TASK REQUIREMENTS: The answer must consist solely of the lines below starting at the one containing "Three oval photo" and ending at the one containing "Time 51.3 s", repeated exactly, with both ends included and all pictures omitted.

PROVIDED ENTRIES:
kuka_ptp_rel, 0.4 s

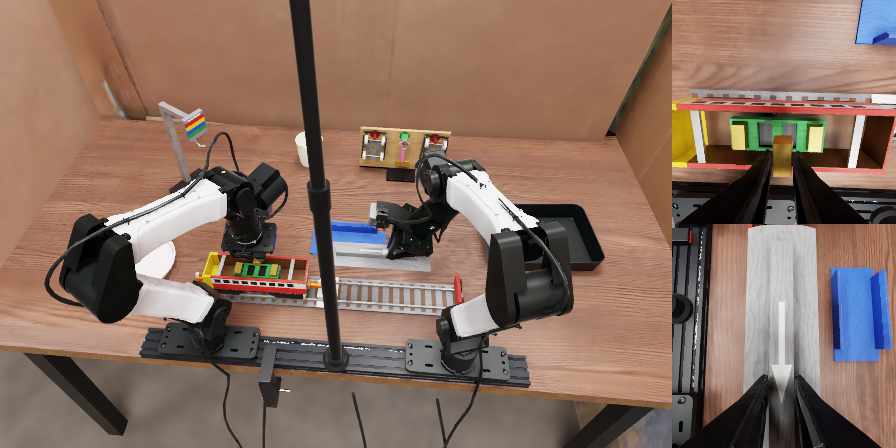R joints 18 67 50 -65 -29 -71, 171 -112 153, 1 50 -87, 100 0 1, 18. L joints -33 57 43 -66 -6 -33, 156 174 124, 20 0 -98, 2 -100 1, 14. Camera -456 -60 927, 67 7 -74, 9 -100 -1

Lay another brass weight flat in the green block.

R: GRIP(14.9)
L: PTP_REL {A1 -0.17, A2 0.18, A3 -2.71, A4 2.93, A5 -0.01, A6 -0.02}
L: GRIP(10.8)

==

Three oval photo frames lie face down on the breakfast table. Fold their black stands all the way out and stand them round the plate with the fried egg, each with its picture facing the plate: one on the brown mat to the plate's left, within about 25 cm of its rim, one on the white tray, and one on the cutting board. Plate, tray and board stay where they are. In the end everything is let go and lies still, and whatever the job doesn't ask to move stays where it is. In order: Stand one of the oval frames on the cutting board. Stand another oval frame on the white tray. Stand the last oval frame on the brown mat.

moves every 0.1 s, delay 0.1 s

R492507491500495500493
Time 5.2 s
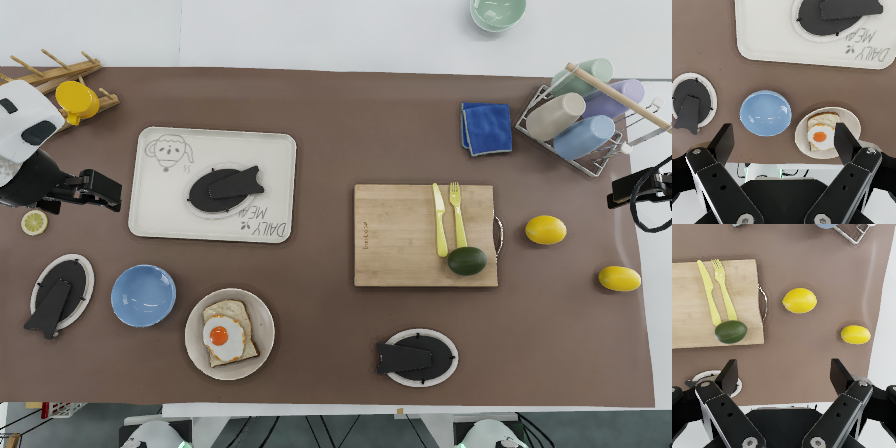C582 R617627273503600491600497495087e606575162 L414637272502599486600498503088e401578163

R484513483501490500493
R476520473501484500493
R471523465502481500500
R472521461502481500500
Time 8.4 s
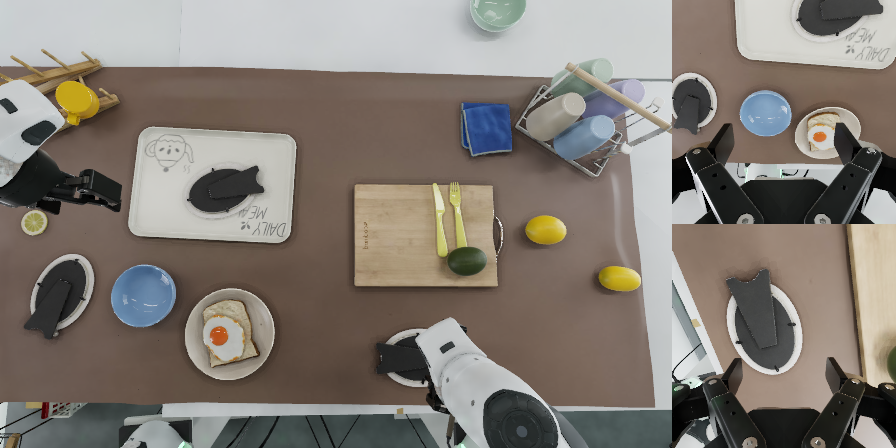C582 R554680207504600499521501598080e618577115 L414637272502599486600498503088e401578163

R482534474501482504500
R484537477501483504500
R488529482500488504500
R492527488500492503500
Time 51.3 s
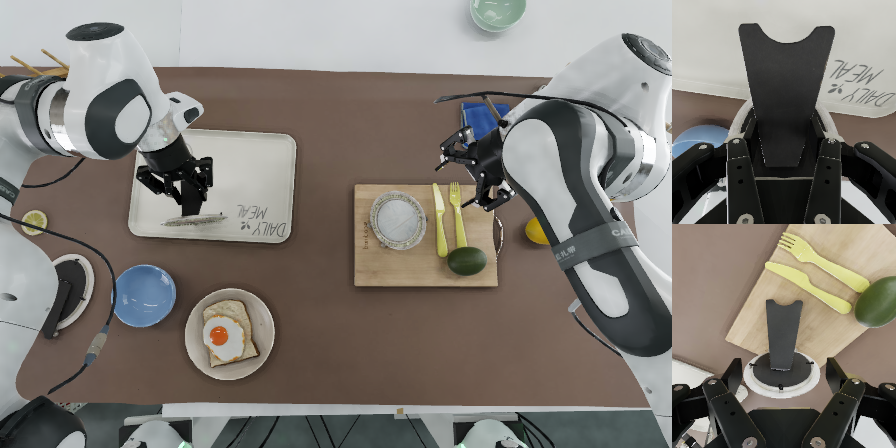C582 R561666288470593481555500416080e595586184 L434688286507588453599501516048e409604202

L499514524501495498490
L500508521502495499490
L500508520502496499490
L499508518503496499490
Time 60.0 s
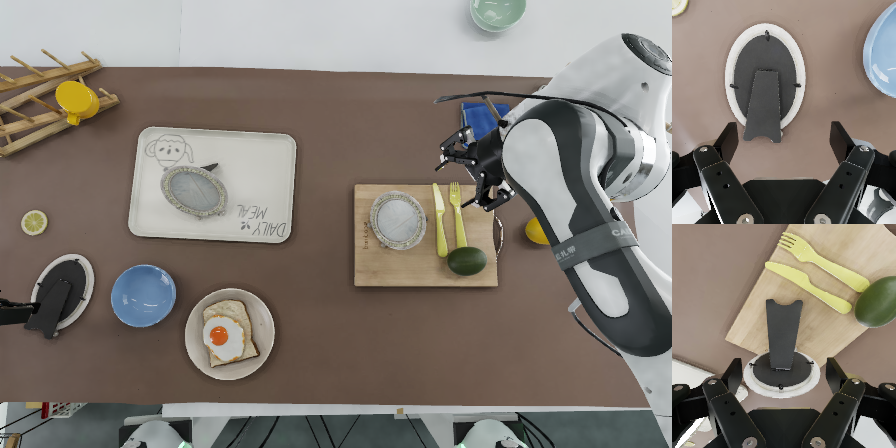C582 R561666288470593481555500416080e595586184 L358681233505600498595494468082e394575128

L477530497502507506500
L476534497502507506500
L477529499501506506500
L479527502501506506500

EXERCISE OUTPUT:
Three oval photo frames lie face down on the breakfast table. Fold their black stands all the way out and stand them round the plate with the fried egg, each with its picture facing the plate: one on the brown mat to the plate's left, within about 25 cm of its rim, one on the white tray, and one on the cutting board. Plate, tray and board stay where they are. In the end everything is let go and lies still, and whatever the job doesn't ask to move stays where it is. In order: Stand one of the oval frames on the cutting board. Stand another oval frame on the white tray. Stand the last oval frame on the brown mat.

moves every 0.1 s, delay 0.1 s

R492507491500495500493
Time 5.2 s
C582 R617627273503600491600497495087e606575162 L414637272502599486600498503088e401578163

R484513483501490500493
R476520473501484500493
R471523465502481500500
R472521461502481500500
Time 8.4 s
C582 R554680207504600499521501598080e618577115 L414637272502599486600498503088e401578163

R482534474501482504500
R484537477501483504500
R488529482500488504500
R492527488500492503500
Time 51.3 s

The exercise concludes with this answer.